誰か知る松柏後凋の心

たれかしる しょうはくこうちょうのこころ

国循着任直後に直面した課題(電子カルテ導入作業)①~記載の乏しい仕様書~

私は2011年9月に国循に着任しました。

私の最大の使命は,2012年1月に予定されていた国循の病院情報システム(以下では,簡単のため『電子カルテといいます)導入を成功させることでした。私に与えられた時間はたった4ヶ月間。まさに火中の栗を拾う作業でした。

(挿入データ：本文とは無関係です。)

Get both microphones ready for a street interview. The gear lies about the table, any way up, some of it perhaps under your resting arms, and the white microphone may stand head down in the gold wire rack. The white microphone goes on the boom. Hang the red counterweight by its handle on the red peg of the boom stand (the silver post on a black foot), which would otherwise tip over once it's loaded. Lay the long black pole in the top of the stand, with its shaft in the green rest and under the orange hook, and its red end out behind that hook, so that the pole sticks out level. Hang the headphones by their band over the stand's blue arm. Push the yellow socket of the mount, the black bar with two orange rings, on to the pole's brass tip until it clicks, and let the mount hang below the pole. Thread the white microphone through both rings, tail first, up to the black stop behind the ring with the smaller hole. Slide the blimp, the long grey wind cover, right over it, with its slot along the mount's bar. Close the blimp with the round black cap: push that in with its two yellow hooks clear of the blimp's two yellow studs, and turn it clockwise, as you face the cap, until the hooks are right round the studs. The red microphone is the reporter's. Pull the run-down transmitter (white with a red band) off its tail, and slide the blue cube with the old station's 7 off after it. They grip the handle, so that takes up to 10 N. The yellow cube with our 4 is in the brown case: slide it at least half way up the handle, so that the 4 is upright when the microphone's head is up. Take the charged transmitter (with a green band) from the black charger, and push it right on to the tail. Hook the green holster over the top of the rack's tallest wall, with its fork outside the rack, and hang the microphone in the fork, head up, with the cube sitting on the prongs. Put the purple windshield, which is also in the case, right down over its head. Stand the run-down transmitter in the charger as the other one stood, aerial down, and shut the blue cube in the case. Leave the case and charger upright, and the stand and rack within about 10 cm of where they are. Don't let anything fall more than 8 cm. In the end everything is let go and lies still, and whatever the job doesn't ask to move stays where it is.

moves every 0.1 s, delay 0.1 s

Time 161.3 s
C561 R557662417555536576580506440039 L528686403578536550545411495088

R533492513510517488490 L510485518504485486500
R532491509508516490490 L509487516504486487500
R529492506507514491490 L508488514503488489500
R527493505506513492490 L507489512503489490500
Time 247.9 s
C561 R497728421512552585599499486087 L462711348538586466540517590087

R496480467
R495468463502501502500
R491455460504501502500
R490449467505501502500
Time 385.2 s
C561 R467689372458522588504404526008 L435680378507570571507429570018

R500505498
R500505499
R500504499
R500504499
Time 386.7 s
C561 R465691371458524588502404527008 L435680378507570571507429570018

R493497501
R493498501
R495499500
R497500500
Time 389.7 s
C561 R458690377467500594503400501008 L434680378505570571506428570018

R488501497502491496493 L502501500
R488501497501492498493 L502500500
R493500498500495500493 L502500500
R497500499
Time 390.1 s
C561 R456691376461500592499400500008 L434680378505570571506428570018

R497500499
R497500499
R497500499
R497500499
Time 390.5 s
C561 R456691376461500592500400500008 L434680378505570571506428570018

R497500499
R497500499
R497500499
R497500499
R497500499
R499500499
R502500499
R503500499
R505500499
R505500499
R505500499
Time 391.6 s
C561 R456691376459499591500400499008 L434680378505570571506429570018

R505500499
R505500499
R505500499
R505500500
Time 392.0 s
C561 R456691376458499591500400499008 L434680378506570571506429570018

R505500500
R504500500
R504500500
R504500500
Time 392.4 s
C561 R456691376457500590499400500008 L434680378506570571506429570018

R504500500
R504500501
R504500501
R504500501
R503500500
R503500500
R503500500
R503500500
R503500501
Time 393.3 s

今回からしばらくの間,私が着任直後に,国循で直面したさまざまな課題について書いていきたいと思います。今回は第1回目として,『記載の乏しい仕様書』を取り上げます。

記載の乏しい仕様書

私が,国循が電子カルテの調達のために用意した仕様書を初めて目にしたとき,その記述量の少なさに大変驚きました。調達価格が約20億円にもなるシステムの仕様書として,その質はおくとしても,まず絶対量が少なすぎると感じました。私は,印刷物として綴じられたペラペラの仕様書をみて,思わず,

えっ,これだけですか。

と声を上げて驚きました。このような仕様書は,現場が必要とする機能が十分に盛り込まれず,曖昧なものとなっている可能性が高いのです。この場合,最終的には,仕様書のすべての記載部分について,再度,現場とのヒアリングを行い,現場で要求する機能(運用)を再確認しなければならないため,

これは大変だな,間に合うのかな?

と感じられました。

この仕様書の作成に関与したのは,私の前任者であるT室長でしたが,彼に,

なぜこのような曖昧な仕様書になったのでしょうか。

と尋ねると,T室長は,

現行ベンダ(システムを導入する企業)だけでなく,どのベンダでも広く入札に参加できるように配慮した結果です。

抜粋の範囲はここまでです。